A recent Health Canada study estimated that about 7% of Canadian households have a high radon level, above recommended guidelines. That amounts to more than 600,000 households in Canada. Elevated radon gas concentrations can occur in any building regardless of age, heating system, foundation type, geographic location, air tightness, ventilation rate or building materials used. In addition, Radon levels have also been shown to vary greatly even among next door neighbours. Whether your neighbour’s radon levels are high or low, it has no bearing on your radon levels. The only way to know is to test your home.

5.  There are effective ways to reduce radon in a building

If your house has radon levels above guideline (200Bq/m3 or more) it is recommended that you take action to reduce radon levels. There are simple ways to do this depending on the structure of your house. The most common and effective radon mitigation method is sub-slab depressurization. This method basically involves drilling a hole in the slab of a basement and installing a pipe with a fan that draws the radon gas from under your house and pushes it outside.

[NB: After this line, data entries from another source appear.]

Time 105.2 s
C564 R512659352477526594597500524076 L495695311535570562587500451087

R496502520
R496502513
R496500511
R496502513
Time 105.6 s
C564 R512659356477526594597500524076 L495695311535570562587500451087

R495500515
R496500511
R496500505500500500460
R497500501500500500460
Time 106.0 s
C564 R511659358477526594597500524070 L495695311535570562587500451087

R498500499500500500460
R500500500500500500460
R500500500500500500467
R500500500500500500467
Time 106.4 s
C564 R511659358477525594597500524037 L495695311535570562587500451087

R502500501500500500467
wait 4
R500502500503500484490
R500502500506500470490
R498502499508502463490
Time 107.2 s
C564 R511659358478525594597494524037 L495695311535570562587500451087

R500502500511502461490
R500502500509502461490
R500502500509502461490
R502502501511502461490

It is recommended to get a C-NRPP-certified contractor to carry out radon mitigation.

6.  Radon testing should not affect property value

A radon test may actually determine that the levels in your home are low. If they are high, it can easily be fixed. Like any regular home maintenance, this may actually help the value of your home. However, home value is ultimately subjective to the buyer.

Being safe from the health risks of radon starts with knowing your radon levels through a radon test.

This Post Has 2 Comments

  1. Iam in the process of buying a new home in Edmonton (which is high Radon mapped area), can any thing be done as a prevention to avoid accumulation of Radon or install the pump system in the house when its getting build, that takes the radon out of home.
    Iam very serious about this thing please reply as early as possible.

    Thanks

    1. Great question!

      The Alberta Building Code now requires all new homes to be built with features that minimize radon entry into homes, and a radon mitigation rough-in to make reduction of radon easier should it be required. The radon prevention features include having air-barrier (polythene) membrane underneath the basement slab, proper sealing around wall-floor joints. As much as these measure are meant to prevent radon entry, it is not 100% preventative – radon can still gain entry. That is why the requirements also mandate the rough-in of radon mitigation (reduction) pipe. Radon mitigation features include roughing in in a radon pipe in the floor, and properly sealing it. This pipe can be hooked to the radon pump system should radon testing reveal that the home has high radon levels. Note that the code mandates the rough-in only and not installation of the pump. The idea is to make it easy to mitigate should that be required in the future. In the meantime, the code requires that the pipe is properly sealed and labelled.

      Note that these requirements kicked in as of 1st November 2015, and will apply to homes where the building permit was obtained on or after that date. I would check with your builder to see if the home you are purchasing was built according to the new code (that has radon requirements).

      Once you purchase such a home, it is still advisable to perform a long-term radon test to establish your levels and determine if mitigation is needed.

      I hope this answers your question.